To Survive, Putin Is Mortgaging Russia's Energy Assets To China
As a result of his limited memory of the past, Putin’s Russia is in a position very similar to that ofMikhail Gorbachev in 1987 when decades of insupportable Russian military spending and a failed Afghanistan adventure enabled Ronald Reagan to make his famous “Tear down this wall” demand at the Brandenburg Gate.
Putin’s nightmare will pose larger challenges to the oil and gas industry both in Russia and globally as the combination of western sanctions, low oil prices, and military costs place Putin’s economy and the future of the Russian oil & gas industry on a course for chaos.
Increased nationalistic bluster can’t paper over the reality that credit rating cuts and spreading domestic deprivation are leaving Putin with little choice but to become dependent on the only lender left, China, trading away his country’s oil and natural gas resources for hard currency in order to keep his banks, currency and companies afloat.
Putin’s nightmare is that he’s been put in a corner, and his options are becoming fewer and far less appealing, if not more dangerous.
For the global oil industry, as China adds control of the world’s third-largest petroleum producer to its already large ownership positions on every other producing continent, a major new uncertainty is introduced into many supply, demand, investment and strategy calculations.
China’s transactions with Russia provide the long-term geographically favorable reserves necessary to fuel China’s continued growth.
U.S. strategists must cite oil prices rather than their credit, currency, diplomatic and military moves for having caused Putin’s situation.
President Putin, a devotee of the western game of chess, now finds himself embroiled in the eastern game of Go, in which the objective is to surround ones’ opponent and eliminate his options.
This is a game for which he is ill-prepared.
Oil & gas industry implications
Oil market participants from national oil companies to majors must come to grips with the reality that they must prepare to compete with expanding Chinese interests that have significant new cost and political advantages, shelter from many market forces, and a strong position from which to drive negotiating terms.

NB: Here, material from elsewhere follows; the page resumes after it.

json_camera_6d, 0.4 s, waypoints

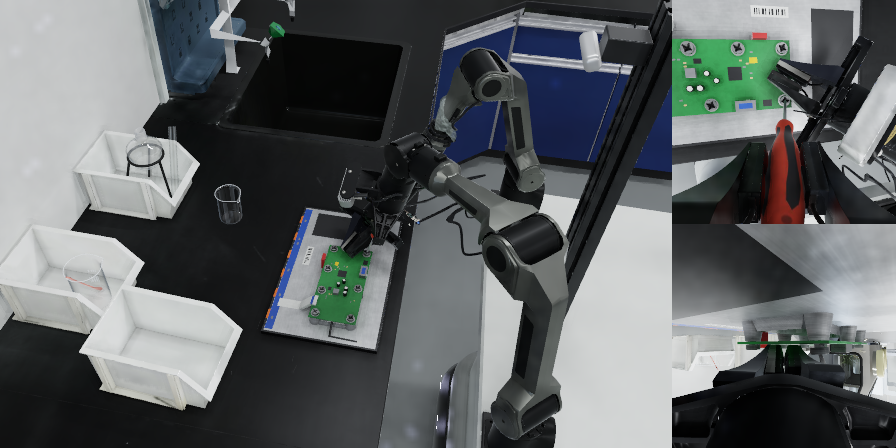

Among the implications of Russian energy decline and Chinese consolidation for Western partnerships and projects are:
There is no indication that Russian responses ranging from project cancellations and austerity programs to currency swaps are changing Putin’s prospects.
As Petersen Institute senior fellow and former Russian and Ukrainian economic advisor Anders Aslund predicts, with a yearly capital outflow of $125 billion, liquid foreign currency reserves of only $200 billion, and total foreign debts of $600 billion, Russia could run out of dollars and be bankrupted in as little as two years.
China’s completion of financial dominance over Russia and locked-in access to Russian petroleum assets appears to be more a question of how soon rather than whether.
What it will mean in terms of international alignments, the spread of China’s influence throughout Asia, South America, and Africa, and its competitive implications for other oil and gas industry players is yet to be determined.
It is clear that Putin’s nightmare has left him with having to mortgage the very political tool that his kept Russia relevant in the global economy, Russia’s energy resources.
It is unclear how Putin will fare in his new game of Go with China.
What is clear is that China will not allow nationalizations or seizures to separate them from their newly purchased energy reserves.
It may be time for U.S. and Western policymakers and corporate strategists to take a lesson from Putin’s experience for their dealing with China in the future.